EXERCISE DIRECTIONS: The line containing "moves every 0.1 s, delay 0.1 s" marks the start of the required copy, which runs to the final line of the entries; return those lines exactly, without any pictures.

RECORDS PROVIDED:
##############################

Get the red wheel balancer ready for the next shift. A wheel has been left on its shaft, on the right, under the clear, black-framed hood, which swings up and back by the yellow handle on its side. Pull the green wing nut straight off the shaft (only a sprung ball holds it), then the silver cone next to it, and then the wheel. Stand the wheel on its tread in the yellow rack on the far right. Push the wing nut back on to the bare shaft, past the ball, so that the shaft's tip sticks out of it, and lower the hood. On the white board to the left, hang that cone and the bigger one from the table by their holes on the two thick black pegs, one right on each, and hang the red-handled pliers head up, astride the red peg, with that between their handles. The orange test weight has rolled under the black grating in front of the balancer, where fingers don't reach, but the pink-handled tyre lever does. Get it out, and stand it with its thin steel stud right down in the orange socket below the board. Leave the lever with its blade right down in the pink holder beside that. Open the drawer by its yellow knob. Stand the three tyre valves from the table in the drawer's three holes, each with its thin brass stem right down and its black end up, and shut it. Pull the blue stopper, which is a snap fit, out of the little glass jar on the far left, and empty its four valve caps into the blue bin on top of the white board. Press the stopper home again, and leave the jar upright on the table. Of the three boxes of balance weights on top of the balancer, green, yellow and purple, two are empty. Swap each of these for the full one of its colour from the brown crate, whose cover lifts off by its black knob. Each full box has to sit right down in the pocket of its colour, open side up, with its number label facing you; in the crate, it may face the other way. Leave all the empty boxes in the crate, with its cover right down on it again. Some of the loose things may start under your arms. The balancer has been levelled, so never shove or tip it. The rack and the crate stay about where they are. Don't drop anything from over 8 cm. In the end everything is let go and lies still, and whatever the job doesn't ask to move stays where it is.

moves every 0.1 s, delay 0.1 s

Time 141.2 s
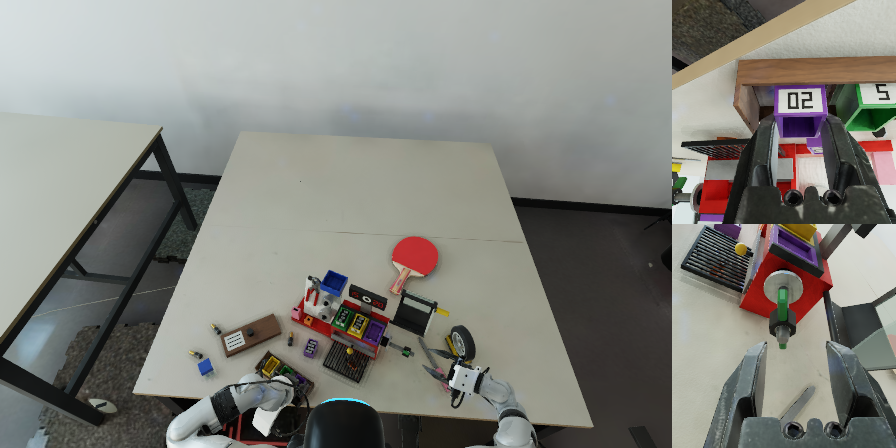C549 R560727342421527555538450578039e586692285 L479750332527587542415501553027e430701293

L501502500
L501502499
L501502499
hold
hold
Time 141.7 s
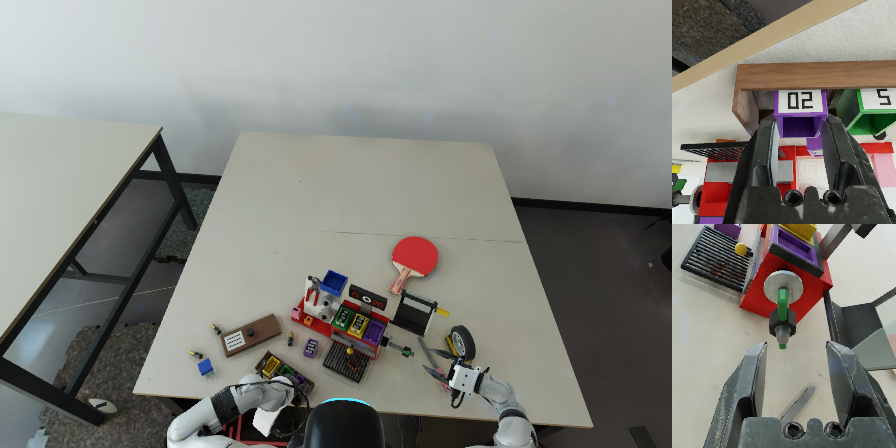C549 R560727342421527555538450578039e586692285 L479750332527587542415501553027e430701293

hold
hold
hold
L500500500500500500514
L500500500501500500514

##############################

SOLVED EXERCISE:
moves every 0.1 s, delay 0.1 s

Time 141.2 s
C549 R560727342421527555538450578039e586692285 L479750332527587542415501553027e430701293

L501502500
L501502499
L501502499
hold
hold
Time 141.7 s
C549 R560727342421527555538450578039e586692285 L479750332527587542415501553027e430701293

hold
hold
hold
L500500500500500500514
L500500500501500500514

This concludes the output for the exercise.